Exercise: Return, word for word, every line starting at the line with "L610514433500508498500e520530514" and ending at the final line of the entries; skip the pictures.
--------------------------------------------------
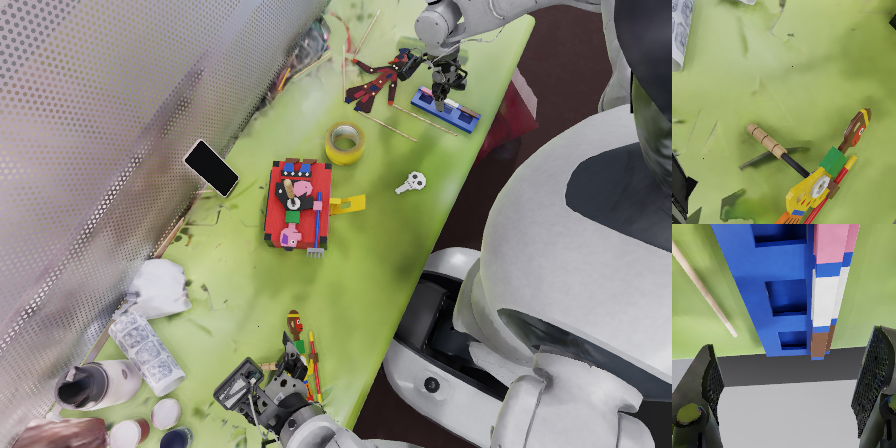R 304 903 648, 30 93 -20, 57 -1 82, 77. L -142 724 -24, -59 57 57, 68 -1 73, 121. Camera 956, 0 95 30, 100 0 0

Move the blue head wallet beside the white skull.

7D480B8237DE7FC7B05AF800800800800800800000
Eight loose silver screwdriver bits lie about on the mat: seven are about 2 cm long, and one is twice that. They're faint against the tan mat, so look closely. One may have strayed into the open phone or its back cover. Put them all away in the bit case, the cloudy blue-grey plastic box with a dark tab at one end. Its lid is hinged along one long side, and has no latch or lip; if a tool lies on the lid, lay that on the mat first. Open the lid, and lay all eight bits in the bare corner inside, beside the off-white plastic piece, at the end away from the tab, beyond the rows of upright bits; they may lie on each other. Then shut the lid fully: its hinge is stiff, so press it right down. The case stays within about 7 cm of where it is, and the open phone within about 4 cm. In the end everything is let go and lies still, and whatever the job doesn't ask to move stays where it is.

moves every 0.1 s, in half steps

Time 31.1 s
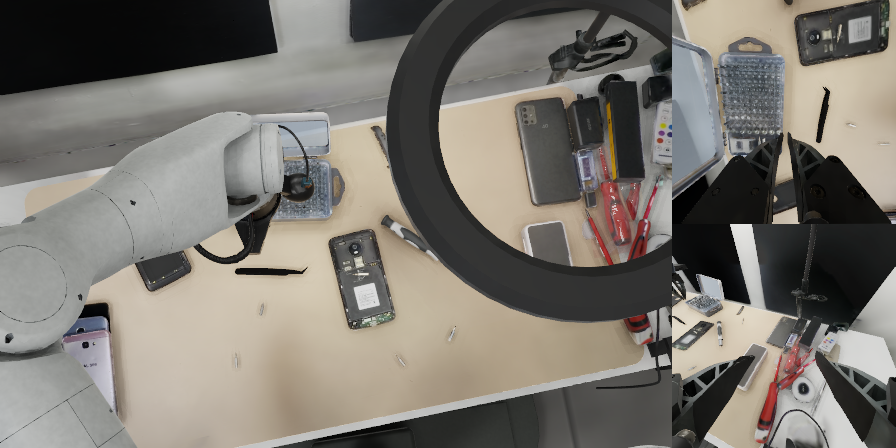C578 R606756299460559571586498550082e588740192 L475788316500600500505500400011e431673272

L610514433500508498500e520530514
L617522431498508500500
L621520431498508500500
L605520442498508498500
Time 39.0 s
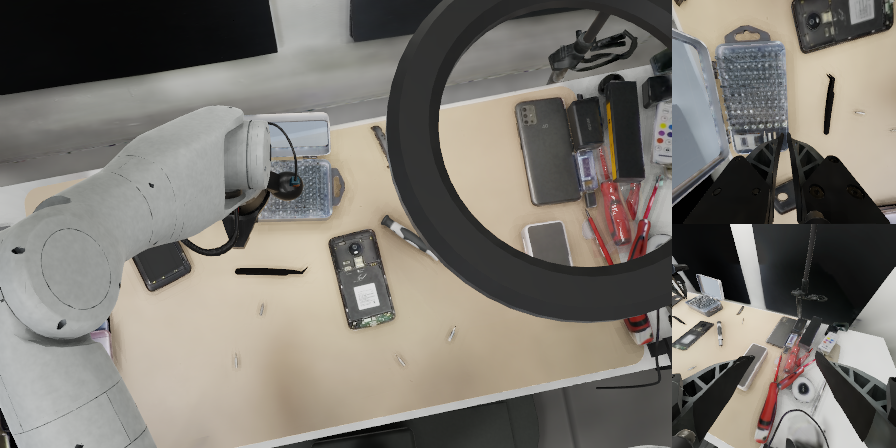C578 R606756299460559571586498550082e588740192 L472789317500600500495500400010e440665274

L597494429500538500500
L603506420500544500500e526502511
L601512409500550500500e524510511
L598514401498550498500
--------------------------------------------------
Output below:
L610514433500508498500e520530514
L617522431498508500500
L621520431498508500500
L605520442498508498500
Time 39.0 s
C578 R606756299460559571586498550082e588740192 L472789317500600500495500400010e440665274

L597494429500538500500
L603506420500544500500e526502511
L601512409500550500500e524510511
L598514401498550498500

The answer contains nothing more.